Review of Year of Wonders by Geraldine Brooks by Anastasia

Review of Year of Wonders by Geraldine Brooks by Anastasia Sakellaris
I had to read this book. It is set in England in 1666 during the bubonic plague. Being in the midst of a present Covid 19 pandemic, I became curious about plagues during history, comparing the ones in the past and how people dealt with them with how we have dealt with the present one.
Although the book is fiction, it is inspired by true events. In the village of Eyam (pronounced “eem”), the villagers, under the direction of the town rector William Mompesson made a decision to stay in their village rather than flee and spread the disease elsewhere. Through the eyes of a spunky fictional young woman named Anna Frith, who works as a servant for a rector named Michael Mompellion (who is based on Mompesson) and his wife Catherine, we see how these people dealt with the plague of their time. Toward the end of the book, Anna discovers a most unexpected and shocking revelation about Mompellion and the ending is rather unique but still satisfying enough.
Just as interesting as the story, is the afterword in which the author tells us of her visit to Eyam and the research that led to her inspiration, including spending time with Eyam’s local historian John G. Clifford, author of the book Eyam Plague 1665-1666 (worth reading next?)Â and reading 17th century medical texts and other writings.

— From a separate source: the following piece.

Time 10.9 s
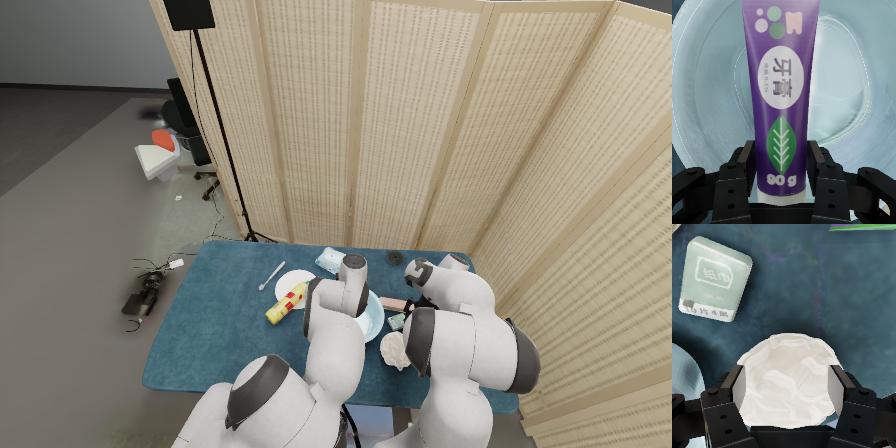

So, how does how people dealt with plague then and how we have dealt with our present plague similar, and how is it different? What has changed is that we have advanced modern medicine, which gives us a tremendous advantage over our ancestors. Even bubonic plague can now be treated with antibiotics. What has not changed is human nature: the way panic so easily spreads, along with misinformation and surfacing of both the best and the worst in people. Mistakes are made. In the 1666 plague, it was thought that cats and dogs spread the disease, and the heartbreaking slaughter of these animals eliminated the predators of the real culprit, the rats, and worsened the pandemic.

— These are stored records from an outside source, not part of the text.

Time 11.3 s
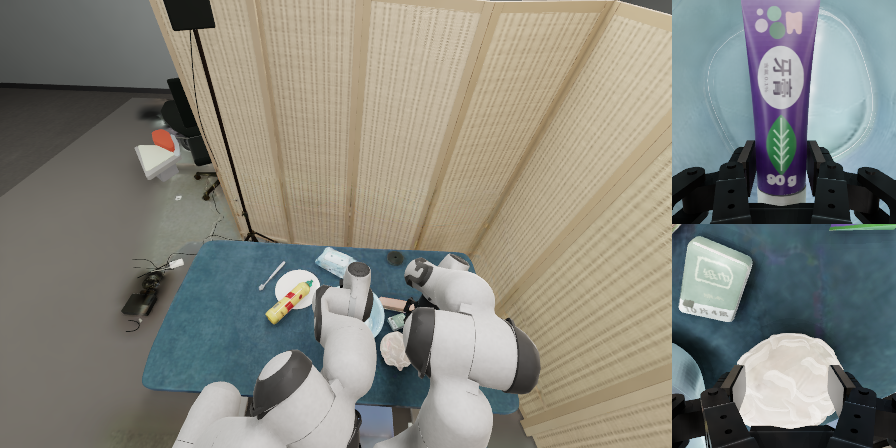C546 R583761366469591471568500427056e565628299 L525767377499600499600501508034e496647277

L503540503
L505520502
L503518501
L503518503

Have mistakes been made in how we have dealt with this pandemic? Was the lock down necessary? We do know it has resulted in spiked cases of alcoholism, drug addiction and suicides as well as an economic collapse. Were those prices worth paying? Could the disease been controlled without the lock down? Would we ever do a lock down again? How many, if any, liberties should we sacrifice for safety?
How we answer these questions will have an enormous effect on ourselves, our society, and how historians will record this plague in decades to come.